| Outline of Annual Research Achievements |
The final target of this research is to develop a reliable adaptive and multi-physics computational method for hydroelastic FSI (Fluid-Structure Interactions) encountered in ocean/coastal engineering. Regarding Adaptivity (multi-resolution computations), an adaptive MPS-based hydroelastic FSI solver has been developed in 2D [1]. In parallel, successful development is made in SPH context and a journal paper has been submitted to Ocean Engineering journal and a domestic presentation was also made in this regard [2]. In parallel, extensions to 3D have also been made for FSI solvers incorporating both Newtonian and Hamiltonian structure models and a manuscript has just been submitted to Journal of Fluids and Structures on 3D MPS-HMPS FSI solver. A concise conference paper on extensions of the solver to 3D has also been published [3]. As for the multi-physics topic, a challenge that has been successfully tackled corresponds to presence of material discontinuities in structures and the FSI solver has been extended to model FSI consisting of composite structures.
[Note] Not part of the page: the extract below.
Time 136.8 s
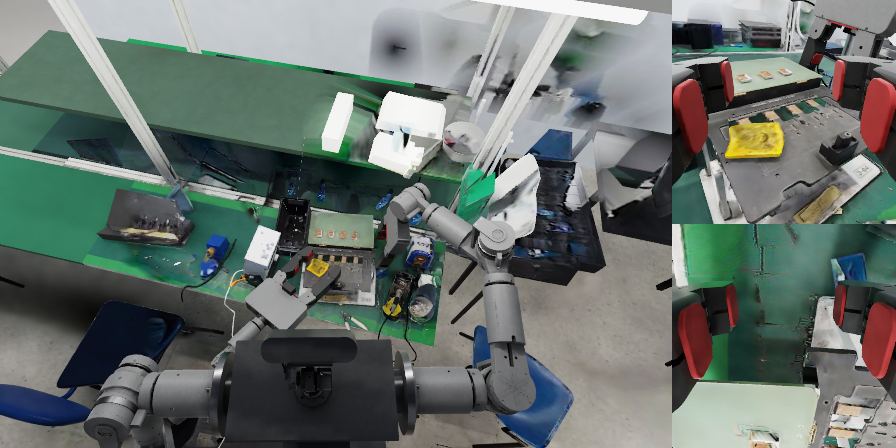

A manuscript has been prepared and will be soon submitted to Computer Physics Communications.
[1] Khayyer, A., Tsuruta, N., Shimizu, Y., Gotoh, H., Applied Ocean Research, 82, 397-414, January 2019.
[2] Khayyer, A., Shimizu, Y., Gotoh, H., Hattori, S. 66th Domestic Conference of Coastal Engineering, October 2019.
[3] Khayyer, A., Gotoh, H., Shimizu, Y., Nishijima, Y. 14th SPHERIC International Workshop. Exeter, UK, June 2019.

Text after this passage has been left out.